Vol. 24.2

Fall 2025

Sample Content

Tess Canfield
In Memory

That day, I called Nora. She had just arrived back in the States and was spending two weeks home before our senior year. My studio lease was coming up at the end of the month. I had planned on renewing, but asked if she was in a similar situation. If she wanted to get an apartment together, if it wasn’t too late to find one.

The one we rented together for the year was terrible. It took days to clean it and even so, we woke to mice that had fallen into the kitchen sink. But the one we found after graduation was better, and then our third apartment in our mid-twenties in Santa Monica was downright luxurious. Granite counters, private laundry, six blocks from the beach. We had a life together, sharing secrets, crying through breakups and disappointments, celebrating each other’s promotions and wins—the sister I never had. We lived there until we were twenty-nine, when she got engaged, and I moved in with Chris and we renovated his home in Mar Vista. We get together at least one a month for dinner. Our children are friends.

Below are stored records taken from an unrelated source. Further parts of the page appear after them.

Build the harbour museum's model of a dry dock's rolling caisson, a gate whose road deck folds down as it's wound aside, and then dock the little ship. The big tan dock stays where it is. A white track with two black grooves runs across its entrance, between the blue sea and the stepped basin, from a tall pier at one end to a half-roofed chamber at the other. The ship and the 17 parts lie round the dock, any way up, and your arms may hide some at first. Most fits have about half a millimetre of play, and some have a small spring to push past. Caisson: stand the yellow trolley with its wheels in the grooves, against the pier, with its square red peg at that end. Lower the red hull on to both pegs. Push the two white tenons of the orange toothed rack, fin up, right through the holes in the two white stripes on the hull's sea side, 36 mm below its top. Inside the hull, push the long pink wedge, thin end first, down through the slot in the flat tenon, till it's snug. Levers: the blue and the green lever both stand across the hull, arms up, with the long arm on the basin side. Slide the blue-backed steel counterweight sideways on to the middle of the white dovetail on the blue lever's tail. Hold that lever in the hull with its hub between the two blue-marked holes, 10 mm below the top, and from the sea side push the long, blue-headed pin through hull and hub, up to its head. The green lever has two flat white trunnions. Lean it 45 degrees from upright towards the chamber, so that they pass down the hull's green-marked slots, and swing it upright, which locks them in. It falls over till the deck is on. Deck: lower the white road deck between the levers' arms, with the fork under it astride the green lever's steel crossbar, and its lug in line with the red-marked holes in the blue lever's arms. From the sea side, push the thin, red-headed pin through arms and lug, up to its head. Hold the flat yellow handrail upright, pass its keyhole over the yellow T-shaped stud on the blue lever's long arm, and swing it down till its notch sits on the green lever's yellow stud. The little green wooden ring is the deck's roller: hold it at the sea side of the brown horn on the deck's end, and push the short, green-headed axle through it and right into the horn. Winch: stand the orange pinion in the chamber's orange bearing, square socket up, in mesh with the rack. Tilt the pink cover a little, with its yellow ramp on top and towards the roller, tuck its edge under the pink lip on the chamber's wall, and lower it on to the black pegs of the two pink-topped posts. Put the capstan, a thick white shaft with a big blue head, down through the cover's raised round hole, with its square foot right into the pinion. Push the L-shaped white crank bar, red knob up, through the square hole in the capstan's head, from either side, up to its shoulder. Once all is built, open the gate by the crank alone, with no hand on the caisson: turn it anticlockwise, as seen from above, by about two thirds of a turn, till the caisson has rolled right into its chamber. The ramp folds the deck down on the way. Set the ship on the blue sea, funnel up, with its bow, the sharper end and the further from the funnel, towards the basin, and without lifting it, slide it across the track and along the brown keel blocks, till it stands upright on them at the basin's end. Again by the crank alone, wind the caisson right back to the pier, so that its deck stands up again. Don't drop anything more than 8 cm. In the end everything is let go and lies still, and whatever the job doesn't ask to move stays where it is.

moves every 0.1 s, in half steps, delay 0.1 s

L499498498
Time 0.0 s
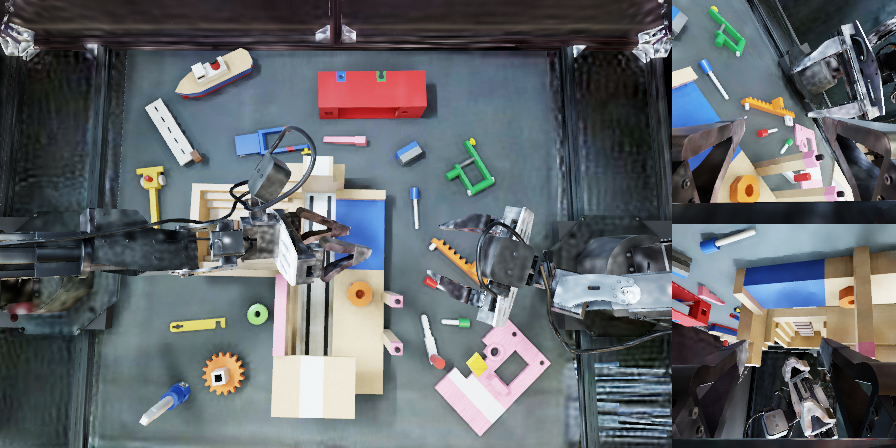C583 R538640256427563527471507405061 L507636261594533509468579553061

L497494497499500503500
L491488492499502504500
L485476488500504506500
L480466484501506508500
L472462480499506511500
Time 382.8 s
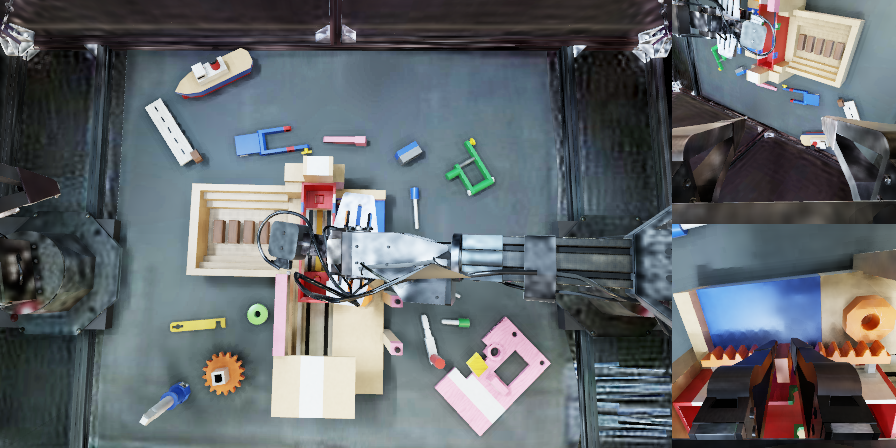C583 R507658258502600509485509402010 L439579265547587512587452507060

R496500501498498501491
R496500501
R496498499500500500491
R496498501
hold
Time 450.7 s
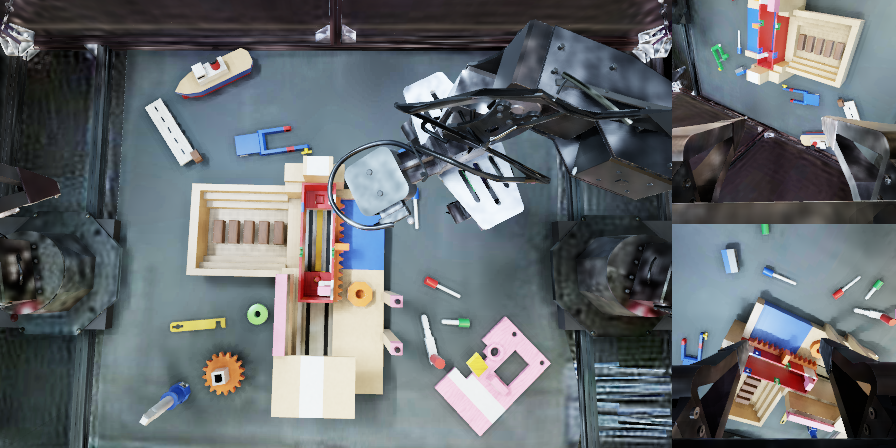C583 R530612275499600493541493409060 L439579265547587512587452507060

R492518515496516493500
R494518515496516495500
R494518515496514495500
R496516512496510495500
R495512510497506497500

Nora is here with me now. The soft pat of her palm on my forearm pulls me from my memory and brings me back to the current moment.

“Almost there,” she says, gently.

She’s driving me and my two children to my mother’s memorial back in Illinois. Chris is already there, unloading flowers, finalizing logistics. I text him and ask if Aunt Eileen has arrived yet. He tells me not to worry, and that he and Cody are taking care of everything.

We pull up to the funeral home, a monochrome beige building with a brick front, and a bit of sooty snow dripping off the sloping A-frame. I stall in the passenger seat, checking my bag for the printout of the eulogy I’ve written, then examining my mascara in the car mirror. Nora helps my daughter from her car seat, and my nine-year-old son opens my door.

“Thank you, sweetheart,” I say.

He is solemn and gentle as he reaches for my hand.

Even though she’s getting too big to be held, Nora holds my daughter on her hip, and we walk in together. The parking lot is wet from the snowmelt and it’s sunny now, warmer than anyone could hope for in early Spring.

In a few moments, I will give my mother’s eulogy. I will cry, speaking to those who are still here. I will tell them who the woman was: a mother, a grandmother, a wife, a sister, a teacher, an aunt, a swimmer, a churchgoer, and a friend. I will say that she loved us. She loved us the best she could.